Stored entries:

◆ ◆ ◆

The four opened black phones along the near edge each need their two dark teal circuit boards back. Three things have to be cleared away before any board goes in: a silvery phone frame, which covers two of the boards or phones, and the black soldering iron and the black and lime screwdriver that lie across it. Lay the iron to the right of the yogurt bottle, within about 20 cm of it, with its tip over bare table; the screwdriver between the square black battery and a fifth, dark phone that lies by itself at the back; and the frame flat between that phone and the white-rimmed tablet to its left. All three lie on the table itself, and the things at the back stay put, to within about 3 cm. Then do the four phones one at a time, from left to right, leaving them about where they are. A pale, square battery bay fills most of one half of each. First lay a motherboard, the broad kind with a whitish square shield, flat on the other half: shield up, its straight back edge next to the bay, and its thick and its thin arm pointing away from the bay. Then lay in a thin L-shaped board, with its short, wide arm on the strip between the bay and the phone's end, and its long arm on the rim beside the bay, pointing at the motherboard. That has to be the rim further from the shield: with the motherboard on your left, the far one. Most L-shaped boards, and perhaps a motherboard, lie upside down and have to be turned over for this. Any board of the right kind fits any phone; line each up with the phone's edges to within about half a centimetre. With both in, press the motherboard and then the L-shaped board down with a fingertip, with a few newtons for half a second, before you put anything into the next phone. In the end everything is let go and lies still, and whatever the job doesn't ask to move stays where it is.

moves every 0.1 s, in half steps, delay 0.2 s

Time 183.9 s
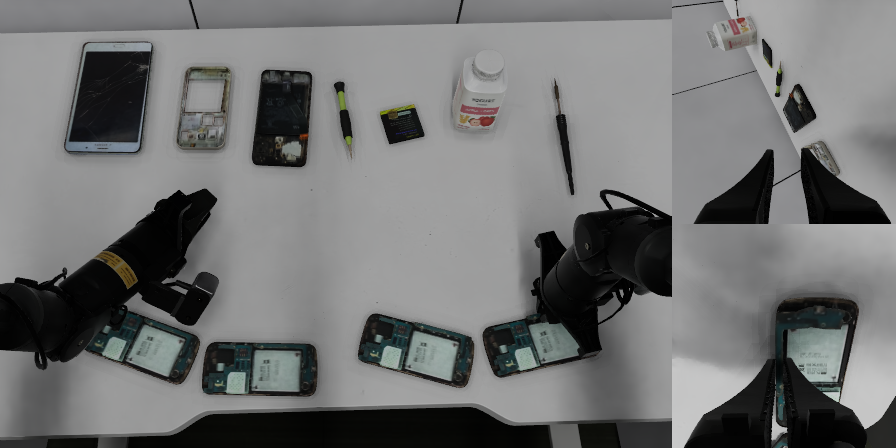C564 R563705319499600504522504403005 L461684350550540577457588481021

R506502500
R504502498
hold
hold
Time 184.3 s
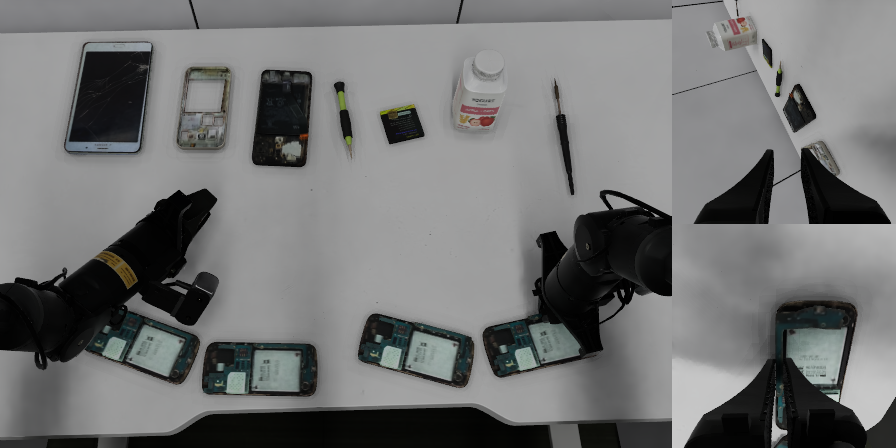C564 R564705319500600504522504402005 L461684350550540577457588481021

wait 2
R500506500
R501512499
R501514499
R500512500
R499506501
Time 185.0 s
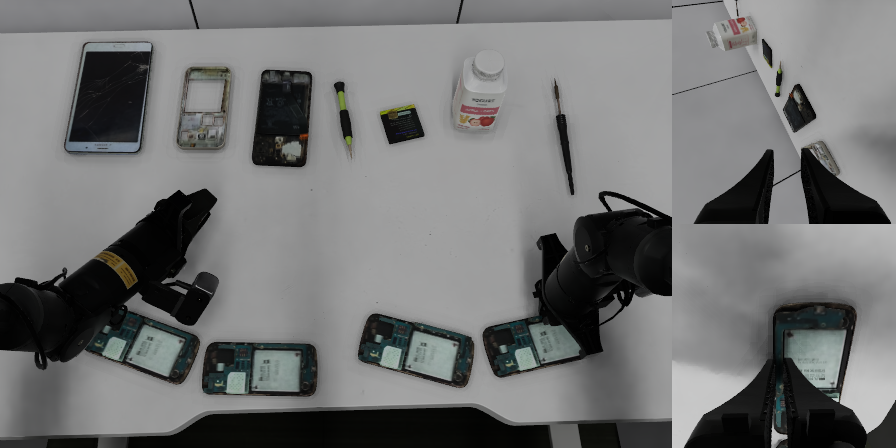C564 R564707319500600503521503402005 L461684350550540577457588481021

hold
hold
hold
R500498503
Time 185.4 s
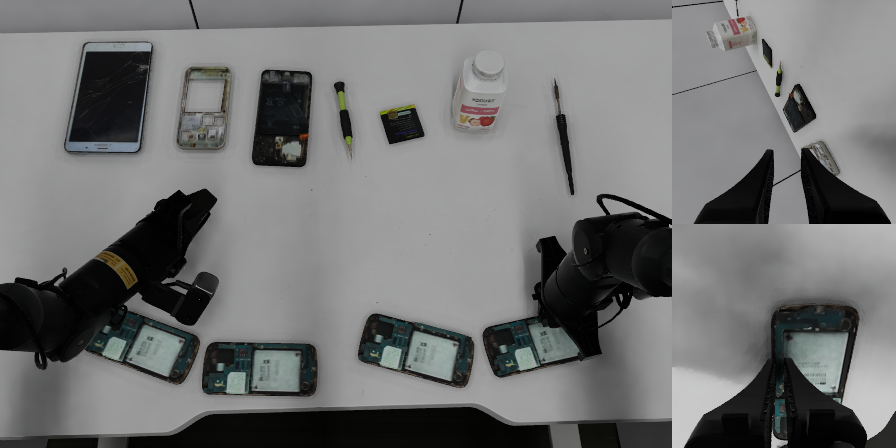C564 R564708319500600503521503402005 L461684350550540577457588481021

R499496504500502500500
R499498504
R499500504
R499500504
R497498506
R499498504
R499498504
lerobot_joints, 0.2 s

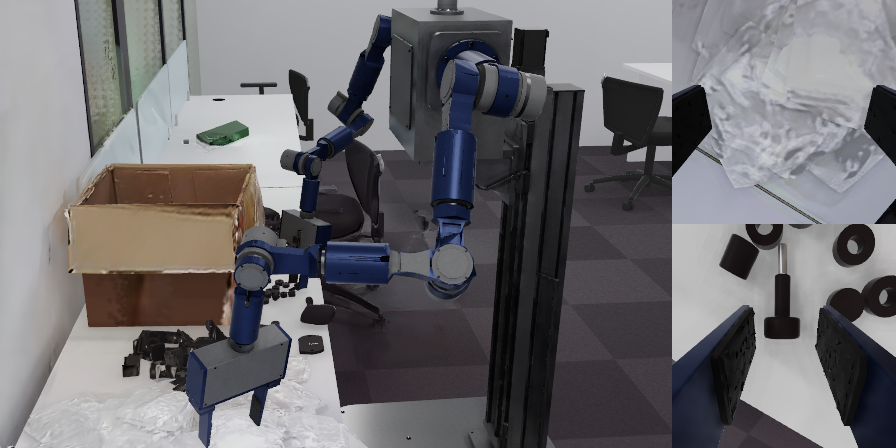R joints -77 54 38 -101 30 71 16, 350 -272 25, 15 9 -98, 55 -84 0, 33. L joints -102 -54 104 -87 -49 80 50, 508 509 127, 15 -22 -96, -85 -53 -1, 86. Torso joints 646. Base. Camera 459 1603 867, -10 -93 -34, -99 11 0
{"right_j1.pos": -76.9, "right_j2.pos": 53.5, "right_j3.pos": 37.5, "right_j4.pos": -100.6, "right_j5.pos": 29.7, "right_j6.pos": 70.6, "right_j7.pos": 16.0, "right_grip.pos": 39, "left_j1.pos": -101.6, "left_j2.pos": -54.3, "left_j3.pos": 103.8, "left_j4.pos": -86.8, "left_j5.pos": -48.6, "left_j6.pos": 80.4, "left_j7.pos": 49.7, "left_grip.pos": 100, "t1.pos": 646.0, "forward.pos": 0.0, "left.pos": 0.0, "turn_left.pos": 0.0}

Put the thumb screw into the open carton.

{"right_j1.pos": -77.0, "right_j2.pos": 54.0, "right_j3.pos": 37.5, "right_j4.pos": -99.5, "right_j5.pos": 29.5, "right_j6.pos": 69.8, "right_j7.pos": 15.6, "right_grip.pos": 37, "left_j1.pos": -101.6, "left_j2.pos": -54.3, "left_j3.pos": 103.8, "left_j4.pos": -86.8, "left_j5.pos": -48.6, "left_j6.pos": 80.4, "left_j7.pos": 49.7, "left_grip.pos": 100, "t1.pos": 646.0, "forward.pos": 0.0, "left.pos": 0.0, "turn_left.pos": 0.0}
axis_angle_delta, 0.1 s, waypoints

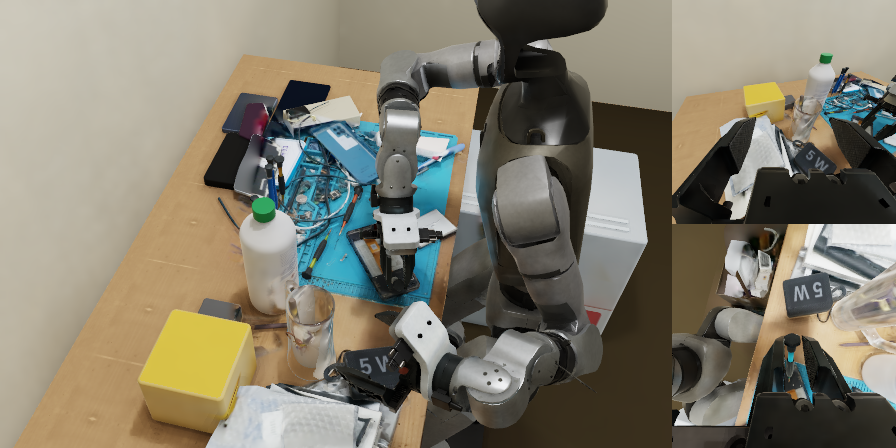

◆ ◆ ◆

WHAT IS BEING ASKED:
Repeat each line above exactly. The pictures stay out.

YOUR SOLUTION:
The four opened black phones along the near edge each need their two dark teal circuit boards back. Three things have to be cleared away before any board goes in: a silvery phone frame, which covers two of the boards or phones, and the black soldering iron and the black and lime screwdriver that lie across it. Lay the iron to the right of the yogurt bottle, within about 20 cm of it, with its tip over bare table; the screwdriver between the square black battery and a fifth, dark phone that lies by itself at the back; and the frame flat between that phone and the white-rimmed tablet to its left. All three lie on the table itself, and the things at the back stay put, to within about 3 cm. Then do the four phones one at a time, from left to right, leaving them about where they are. A pale, square battery bay fills most of one half of each. First lay a motherboard, the broad kind with a whitish square shield, flat on the other half: shield up, its straight back edge next to the bay, and its thick and its thin arm pointing away from the bay. Then lay in a thin L-shaped board, with its short, wide arm on the strip between the bay and the phone's end, and its long arm on the rim beside the bay, pointing at the motherboard. That has to be the rim further from the shield: with the motherboard on your left, the far one. Most L-shaped boards, and perhaps a motherboard, lie upside down and have to be turned over for this. Any board of the right kind fits any phone; line each up with the phone's edges to within about half a centimetre. With both in, press the motherboard and then the L-shaped board down with a fingertip, with a few newtons for half a second, before you put anything into the next phone. In the end everything is let go and lies still, and whatever the job doesn't ask to move stays where it is.

moves every 0.1 s, in half steps, delay 0.2 s

Time 183.9 s
C564 R563705319499600504522504403005 L461684350550540577457588481021

R506502500
R504502498
hold
hold
Time 184.3 s
C564 R564705319500600504522504402005 L461684350550540577457588481021

wait 2
R500506500
R501512499
R501514499
R500512500
R499506501
Time 185.0 s
C564 R564707319500600503521503402005 L461684350550540577457588481021

hold
hold
hold
R500498503
Time 185.4 s
C564 R564708319500600503521503402005 L461684350550540577457588481021

R499496504500502500500
R499498504
R499500504
R499500504
R497498506
R499498504
R499498504
lerobot_joints, 0.2 s

R joints -77 54 38 -101 30 71 16, 350 -272 25, 15 9 -98, 55 -84 0, 33. L joints -102 -54 104 -87 -49 80 50, 508 509 127, 15 -22 -96, -85 -53 -1, 86. Torso joints 646. Base. Camera 459 1603 867, -10 -93 -34, -99 11 0
{"right_j1.pos": -76.9, "right_j2.pos": 53.5, "right_j3.pos": 37.5, "right_j4.pos": -100.6, "right_j5.pos": 29.7, "right_j6.pos": 70.6, "right_j7.pos": 16.0, "right_grip.pos": 39, "left_j1.pos": -101.6, "left_j2.pos": -54.3, "left_j3.pos": 103.8, "left_j4.pos": -86.8, "left_j5.pos": -48.6, "left_j6.pos": 80.4, "left_j7.pos": 49.7, "left_grip.pos": 100, "t1.pos": 646.0, "forward.pos": 0.0, "left.pos": 0.0, "turn_left.pos": 0.0}

Put the thumb screw into the open carton.

{"right_j1.pos": -77.0, "right_j2.pos": 54.0, "right_j3.pos": 37.5, "right_j4.pos": -99.5, "right_j5.pos": 29.5, "right_j6.pos": 69.8, "right_j7.pos": 15.6, "right_grip.pos": 37, "left_j1.pos": -101.6, "left_j2.pos": -54.3, "left_j3.pos": 103.8, "left_j4.pos": -86.8, "left_j5.pos": -48.6, "left_j6.pos": 80.4, "left_j7.pos": 49.7, "left_grip.pos": 100, "t1.pos": 646.0, "forward.pos": 0.0, "left.pos": 0.0, "turn_left.pos": 0.0}
axis_angle_delta, 0.1 s, waypoints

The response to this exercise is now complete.